- Born: 8 March 1905 Sharlyk, Orenburg Governorate, Russian Empire
- Died: 13 April 1977 (aged 72) Moscow, Soviet Union
- Allegiance: Soviet Union
- Branch: Soviet Army
- Service years: 1927–1977
- Rank: Colonel general
- Unit: 13th Guards Rifle Division; 32nd Guards Rifle Corps, which included the 13th Guards Rifle Division, the 66th Guards Rifle Division, and the 6th Guards Airborne Division
- Commands: Deputy Commander of the Eastern Siberian Military District and the Northern Military District
- Conflicts: Spanish Civil War; World War II Eastern Front Battle of Kharkov; Battle of Stalingrad; Battle of Kursk; Operation Bagration; ; ;
- Awards: Hero of the Soviet Union (twice)
- Relations: Gleb Baklanov

= Aleksandr Rodimtsev =

Military officer and hero of the Soviet Union

Alexander Ilich Rodimtsev (Александр Ильич Родимцев; 8 March 1905 13 April 1977) was a colonel general in the Red Army during World War II and who was awarded the title Hero of the Soviet Union in 1937 and 1945.

== Career ==
Rodimtsev joined the Red Army in 1927. He fought in the Spanish Civil War on the side of the Republicans against Francisco Franco in 1936-1937, where he earned his first decoration as a Hero of the Soviet Union. During the course of the Second World War, he is best remembered for his role in the Battle of Stalingrad, where he brilliantly commanded the 13th Guards Rifle Division which earned him his second order of Hero of the Soviet Union. The division was charged to hold the Germans between Mamayev Kurgan and Tsaritsa Gorge, which his outnumbered and outgunned force successfully did. Rodimtsev was vastly popular with his troops and was well known for his bravery.

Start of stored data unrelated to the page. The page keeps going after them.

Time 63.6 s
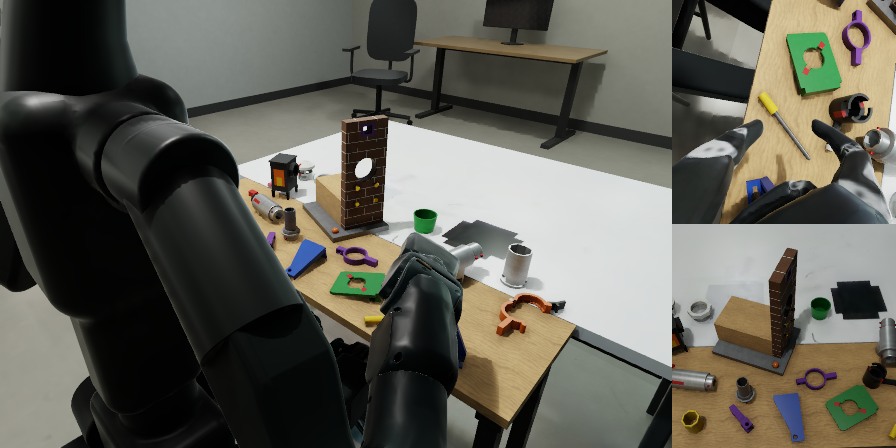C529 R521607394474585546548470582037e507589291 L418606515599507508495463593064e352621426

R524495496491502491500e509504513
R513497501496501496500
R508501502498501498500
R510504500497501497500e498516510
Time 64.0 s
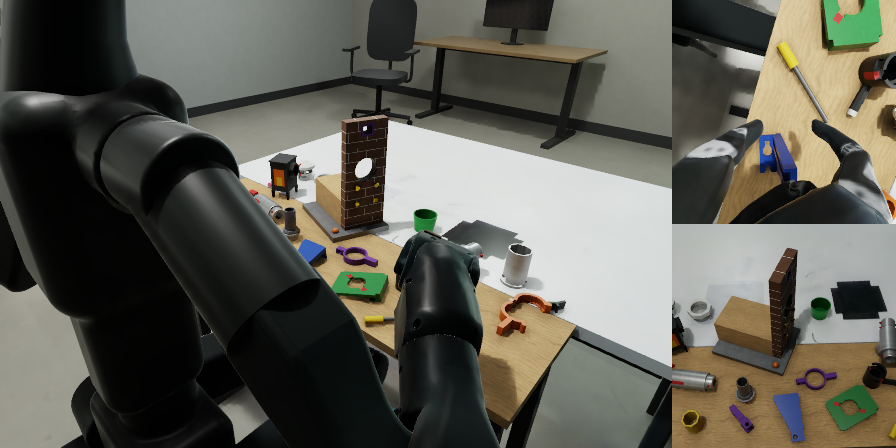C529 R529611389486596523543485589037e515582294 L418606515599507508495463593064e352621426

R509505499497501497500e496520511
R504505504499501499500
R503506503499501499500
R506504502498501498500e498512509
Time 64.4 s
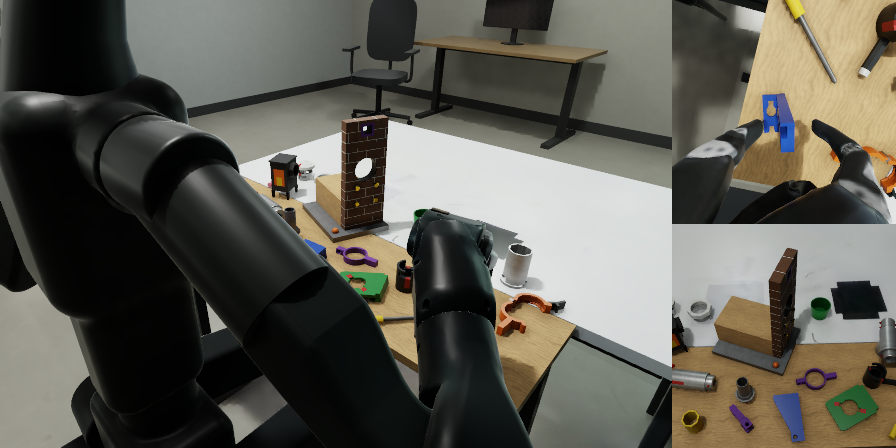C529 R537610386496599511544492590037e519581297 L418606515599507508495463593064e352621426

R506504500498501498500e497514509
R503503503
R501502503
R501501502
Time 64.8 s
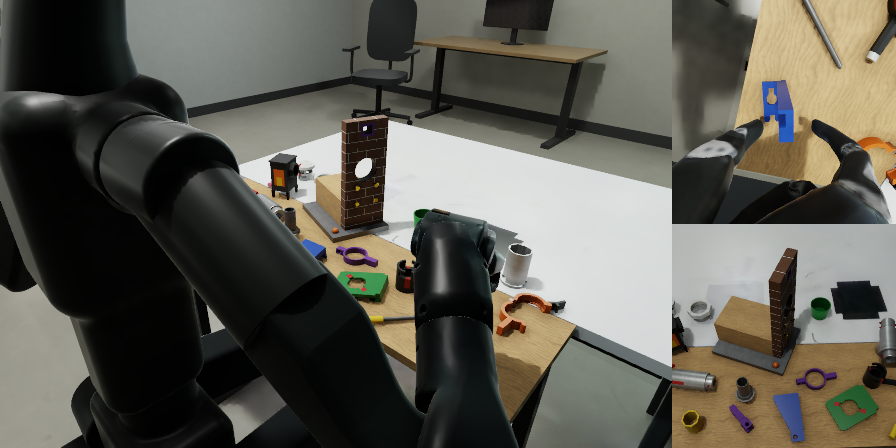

In 1943, after the Battle of Stalingrad, Rodimtsev commanded the 32nd Guards Rifle Corps, which included the 13th Guards Rifle Division, the 66th Guards Rifle Division, and the 6th Guards Airborne Division. The 32nd Guards Rifle Corps was an element of the 5th Guards Army, which was a part of the Steppe Front (commanded by Marshal Ivan Konev), and engaged SS Panzer divisions at the Battle of Kursk.

After the war Rodimtsev served as the Deputy Commander of the Eastern Siberian Military District, then served as a military attaché in Albania, before serving again as a deputy commander for a Military District, this time for the Northern Military District.